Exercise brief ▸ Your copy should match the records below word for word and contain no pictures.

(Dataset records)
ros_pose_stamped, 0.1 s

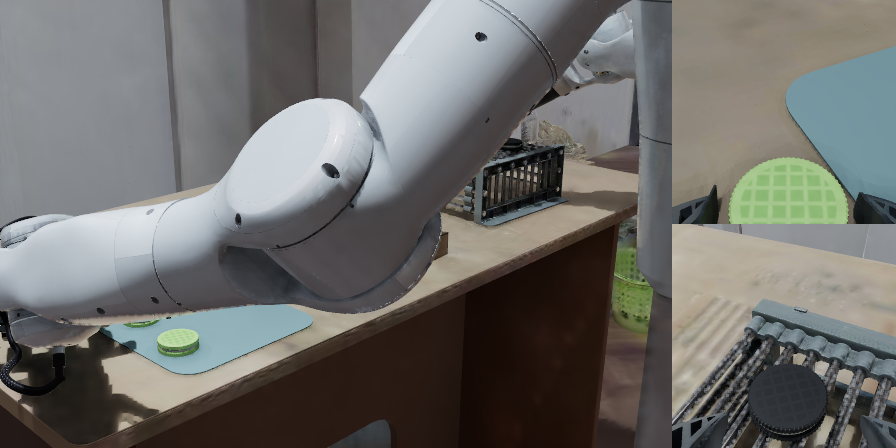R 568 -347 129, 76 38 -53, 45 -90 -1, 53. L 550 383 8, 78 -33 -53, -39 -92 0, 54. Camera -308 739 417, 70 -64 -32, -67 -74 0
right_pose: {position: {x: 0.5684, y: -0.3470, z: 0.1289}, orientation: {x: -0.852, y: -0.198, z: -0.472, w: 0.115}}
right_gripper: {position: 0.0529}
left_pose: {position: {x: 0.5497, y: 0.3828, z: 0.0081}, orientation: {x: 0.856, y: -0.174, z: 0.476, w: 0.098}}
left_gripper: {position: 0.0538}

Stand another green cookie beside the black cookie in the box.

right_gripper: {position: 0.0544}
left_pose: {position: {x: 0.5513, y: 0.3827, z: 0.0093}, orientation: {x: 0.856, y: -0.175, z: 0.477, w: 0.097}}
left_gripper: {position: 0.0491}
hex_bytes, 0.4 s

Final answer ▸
ros_pose_stamped, 0.1 s

R 568 -347 129, 76 38 -53, 45 -90 -1, 53. L 550 383 8, 78 -33 -53, -39 -92 0, 54. Camera -308 739 417, 70 -64 -32, -67 -74 0
right_pose: {position: {x: 0.5684, y: -0.3470, z: 0.1289}, orientation: {x: -0.852, y: -0.198, z: -0.472, w: 0.115}}
right_gripper: {position: 0.0529}
left_pose: {position: {x: 0.5497, y: 0.3828, z: 0.0081}, orientation: {x: 0.856, y: -0.174, z: 0.476, w: 0.098}}
left_gripper: {position: 0.0538}

Stand another green cookie beside the black cookie in the box.

right_gripper: {position: 0.0544}
left_pose: {position: {x: 0.5513, y: 0.3827, z: 0.0093}, orientation: {x: 0.856, y: -0.175, z: 0.477, w: 0.097}}
left_gripper: {position: 0.0491}
hex_bytes, 0.4 s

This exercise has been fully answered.